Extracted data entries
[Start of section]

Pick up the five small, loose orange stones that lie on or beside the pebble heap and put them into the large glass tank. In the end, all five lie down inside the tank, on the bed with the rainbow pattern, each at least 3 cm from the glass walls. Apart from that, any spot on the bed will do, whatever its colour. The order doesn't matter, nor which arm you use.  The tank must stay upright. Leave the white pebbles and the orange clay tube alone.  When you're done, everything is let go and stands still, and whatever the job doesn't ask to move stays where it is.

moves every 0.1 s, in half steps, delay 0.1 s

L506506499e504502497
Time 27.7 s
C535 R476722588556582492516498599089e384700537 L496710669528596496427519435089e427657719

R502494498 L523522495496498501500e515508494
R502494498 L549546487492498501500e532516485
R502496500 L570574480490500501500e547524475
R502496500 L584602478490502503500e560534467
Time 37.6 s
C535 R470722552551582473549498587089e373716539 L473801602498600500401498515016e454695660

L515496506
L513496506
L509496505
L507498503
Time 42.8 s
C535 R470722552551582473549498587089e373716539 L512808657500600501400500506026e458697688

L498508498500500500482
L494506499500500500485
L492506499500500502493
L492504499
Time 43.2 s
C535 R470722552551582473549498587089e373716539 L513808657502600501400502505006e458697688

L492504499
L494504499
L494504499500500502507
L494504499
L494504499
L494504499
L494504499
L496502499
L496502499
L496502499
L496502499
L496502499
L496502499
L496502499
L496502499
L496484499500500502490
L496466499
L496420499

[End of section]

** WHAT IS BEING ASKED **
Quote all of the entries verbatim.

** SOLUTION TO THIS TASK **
Pick up the five small, loose orange stones that lie on or beside the pebble heap and put them into the large glass tank. In the end, all five lie down inside the tank, on the bed with the rainbow pattern, each at least 3 cm from the glass walls. Apart from that, any spot on the bed will do, whatever its colour. The order doesn't matter, nor which arm you use.  The tank must stay upright. Leave the white pebbles and the orange clay tube alone.  When you're done, everything is let go and stands still, and whatever the job doesn't ask to move stays where it is.

moves every 0.1 s, in half steps, delay 0.1 s

L506506499e504502497
Time 27.7 s
C535 R476722588556582492516498599089e384700537 L496710669528596496427519435089e427657719

R502494498 L523522495496498501500e515508494
R502494498 L549546487492498501500e532516485
R502496500 L570574480490500501500e547524475
R502496500 L584602478490502503500e560534467
Time 37.6 s
C535 R470722552551582473549498587089e373716539 L473801602498600500401498515016e454695660

L515496506
L513496506
L509496505
L507498503
Time 42.8 s
C535 R470722552551582473549498587089e373716539 L512808657500600501400500506026e458697688

L498508498500500500482
L494506499500500500485
L492506499500500502493
L492504499
Time 43.2 s
C535 R470722552551582473549498587089e373716539 L513808657502600501400502505006e458697688

L492504499
L494504499
L494504499500500502507
L494504499
L494504499
L494504499
L494504499
L496502499
L496502499
L496502499
L496502499
L496502499
L496502499
L496502499
L496502499
L496484499500500502490
L496466499
L496420499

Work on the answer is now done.